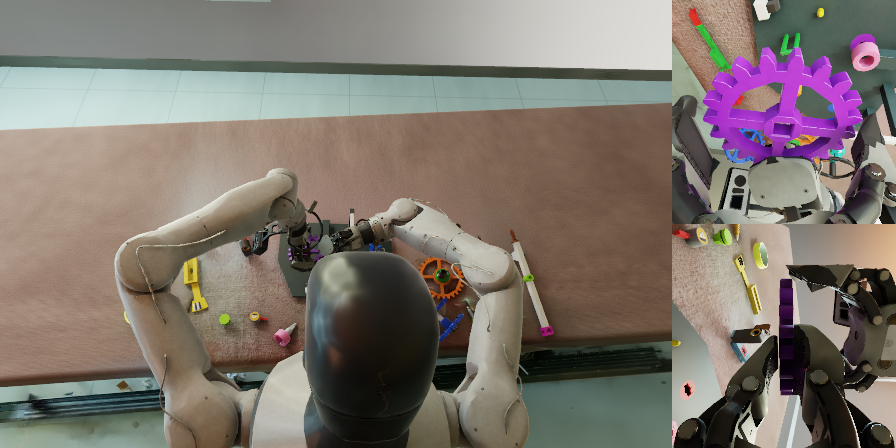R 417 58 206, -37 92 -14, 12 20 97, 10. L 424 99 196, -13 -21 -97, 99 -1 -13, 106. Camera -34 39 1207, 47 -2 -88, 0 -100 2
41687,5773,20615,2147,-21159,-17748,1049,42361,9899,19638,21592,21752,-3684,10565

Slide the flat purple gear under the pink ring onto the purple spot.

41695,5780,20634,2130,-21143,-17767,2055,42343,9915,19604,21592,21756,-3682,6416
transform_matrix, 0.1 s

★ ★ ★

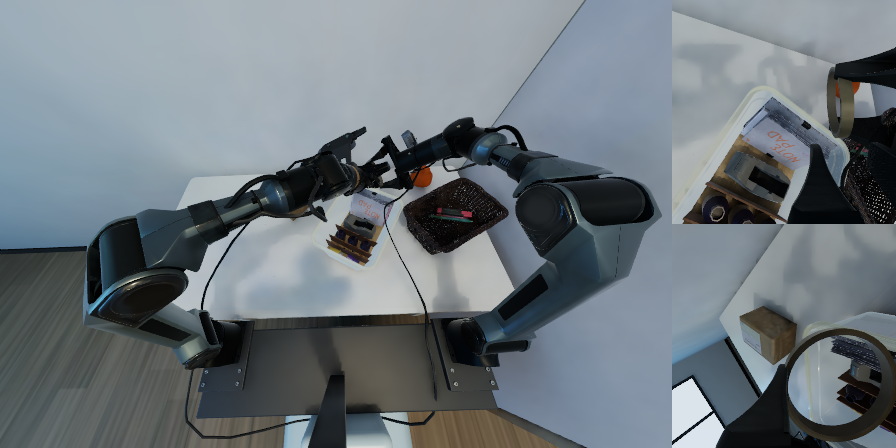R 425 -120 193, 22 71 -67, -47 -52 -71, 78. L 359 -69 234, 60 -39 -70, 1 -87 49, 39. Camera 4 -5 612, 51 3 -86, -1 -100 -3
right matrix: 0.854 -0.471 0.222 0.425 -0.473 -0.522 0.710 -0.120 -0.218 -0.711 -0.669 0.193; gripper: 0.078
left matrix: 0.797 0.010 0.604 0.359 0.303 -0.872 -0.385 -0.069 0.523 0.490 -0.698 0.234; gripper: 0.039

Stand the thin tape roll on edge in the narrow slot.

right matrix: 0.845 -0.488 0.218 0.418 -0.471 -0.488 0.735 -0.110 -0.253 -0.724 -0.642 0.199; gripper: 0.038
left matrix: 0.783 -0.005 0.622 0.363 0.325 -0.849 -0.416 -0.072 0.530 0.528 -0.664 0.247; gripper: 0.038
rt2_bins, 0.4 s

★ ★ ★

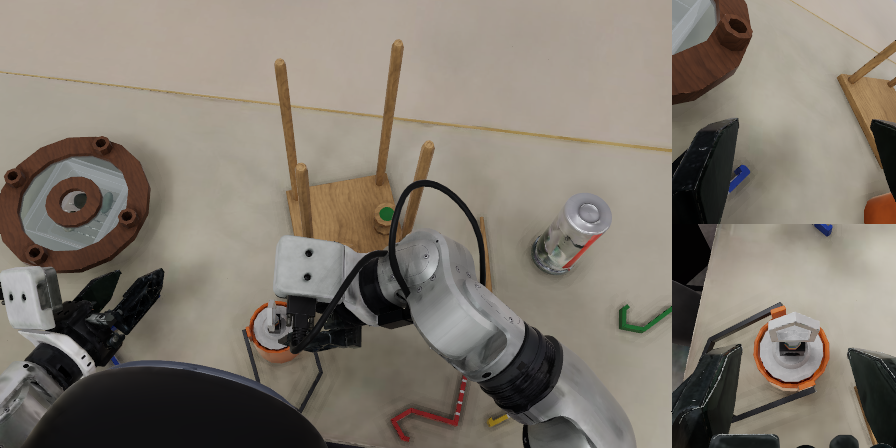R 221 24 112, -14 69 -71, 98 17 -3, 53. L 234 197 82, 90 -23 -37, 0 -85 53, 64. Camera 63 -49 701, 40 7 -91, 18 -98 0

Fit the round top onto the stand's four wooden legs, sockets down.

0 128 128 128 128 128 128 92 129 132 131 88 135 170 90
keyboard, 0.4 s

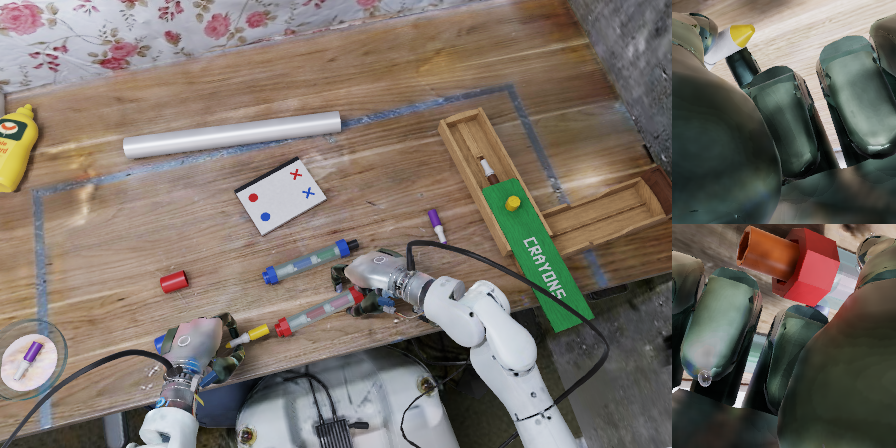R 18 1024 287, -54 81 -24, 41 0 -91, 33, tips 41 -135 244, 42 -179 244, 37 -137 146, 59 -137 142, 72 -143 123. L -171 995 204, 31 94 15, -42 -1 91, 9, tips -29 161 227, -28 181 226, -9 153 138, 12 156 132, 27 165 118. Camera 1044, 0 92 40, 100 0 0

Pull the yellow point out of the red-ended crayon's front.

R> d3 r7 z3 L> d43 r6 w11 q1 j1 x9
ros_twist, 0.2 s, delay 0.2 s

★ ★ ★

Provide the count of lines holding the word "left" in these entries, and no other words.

2